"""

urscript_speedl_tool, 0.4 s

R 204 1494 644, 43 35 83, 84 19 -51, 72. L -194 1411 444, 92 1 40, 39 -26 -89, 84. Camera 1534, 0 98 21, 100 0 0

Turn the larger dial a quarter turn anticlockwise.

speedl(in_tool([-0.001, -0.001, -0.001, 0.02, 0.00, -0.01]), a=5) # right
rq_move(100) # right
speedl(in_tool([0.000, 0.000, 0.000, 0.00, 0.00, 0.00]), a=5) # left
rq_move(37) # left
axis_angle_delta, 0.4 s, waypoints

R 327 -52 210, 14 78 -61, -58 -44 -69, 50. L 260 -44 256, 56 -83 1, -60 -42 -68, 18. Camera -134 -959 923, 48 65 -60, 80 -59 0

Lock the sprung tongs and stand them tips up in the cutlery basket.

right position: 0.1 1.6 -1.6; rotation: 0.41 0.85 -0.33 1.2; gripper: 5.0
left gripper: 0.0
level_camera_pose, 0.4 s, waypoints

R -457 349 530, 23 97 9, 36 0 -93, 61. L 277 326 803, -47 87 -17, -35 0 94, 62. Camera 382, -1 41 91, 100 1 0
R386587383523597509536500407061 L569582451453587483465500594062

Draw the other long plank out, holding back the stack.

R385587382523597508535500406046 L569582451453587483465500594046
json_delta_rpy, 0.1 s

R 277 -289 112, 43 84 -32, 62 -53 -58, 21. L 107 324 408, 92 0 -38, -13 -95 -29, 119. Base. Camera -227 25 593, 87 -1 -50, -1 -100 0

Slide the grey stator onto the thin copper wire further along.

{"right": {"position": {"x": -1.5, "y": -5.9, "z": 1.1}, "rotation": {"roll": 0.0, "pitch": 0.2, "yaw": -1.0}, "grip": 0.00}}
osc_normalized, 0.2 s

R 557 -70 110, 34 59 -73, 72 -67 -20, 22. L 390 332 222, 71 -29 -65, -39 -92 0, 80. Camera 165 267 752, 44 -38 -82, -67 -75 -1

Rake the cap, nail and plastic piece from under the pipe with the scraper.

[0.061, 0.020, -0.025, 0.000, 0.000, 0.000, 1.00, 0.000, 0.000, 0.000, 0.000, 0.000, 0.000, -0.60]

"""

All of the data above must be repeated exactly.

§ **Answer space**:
urscript_speedl_tool, 0.4 s

R 204 1494 644, 43 35 83, 84 19 -51, 72. L -194 1411 444, 92 1 40, 39 -26 -89, 84. Camera 1534, 0 98 21, 100 0 0

Turn the larger dial a quarter turn anticlockwise.

speedl(in_tool([-0.001, -0.001, -0.001, 0.02, 0.00, -0.01]), a=5) # right
rq_move(100) # right
speedl(in_tool([0.000, 0.000, 0.000, 0.00, 0.00, 0.00]), a=5) # left
rq_move(37) # left
axis_angle_delta, 0.4 s, waypoints

R 327 -52 210, 14 78 -61, -58 -44 -69, 50. L 260 -44 256, 56 -83 1, -60 -42 -68, 18. Camera -134 -959 923, 48 65 -60, 80 -59 0

Lock the sprung tongs and stand them tips up in the cutlery basket.

right position: 0.1 1.6 -1.6; rotation: 0.41 0.85 -0.33 1.2; gripper: 5.0
left gripper: 0.0
level_camera_pose, 0.4 s, waypoints

R -457 349 530, 23 97 9, 36 0 -93, 61. L 277 326 803, -47 87 -17, -35 0 94, 62. Camera 382, -1 41 91, 100 1 0
R386587383523597509536500407061 L569582451453587483465500594062

Draw the other long plank out, holding back the stack.

R385587382523597508535500406046 L569582451453587483465500594046
json_delta_rpy, 0.1 s

R 277 -289 112, 43 84 -32, 62 -53 -58, 21. L 107 324 408, 92 0 -38, -13 -95 -29, 119. Base. Camera -227 25 593, 87 -1 -50, -1 -100 0

Slide the grey stator onto the thin copper wire further along.

{"right": {"position": {"x": -1.5, "y": -5.9, "z": 1.1}, "rotation": {"roll": 0.0, "pitch": 0.2, "yaw": -1.0}, "grip": 0.00}}
osc_normalized, 0.2 s

R 557 -70 110, 34 59 -73, 72 -67 -20, 22. L 390 332 222, 71 -29 -65, -39 -92 0, 80. Camera 165 267 752, 44 -38 -82, -67 -75 -1

Rake the cap, nail and plastic piece from under the pipe with the scraper.

[0.061, 0.020, -0.025, 0.000, 0.000, 0.000, 1.00, 0.000, 0.000, 0.000, 0.000, 0.000, 0.000, -0.60]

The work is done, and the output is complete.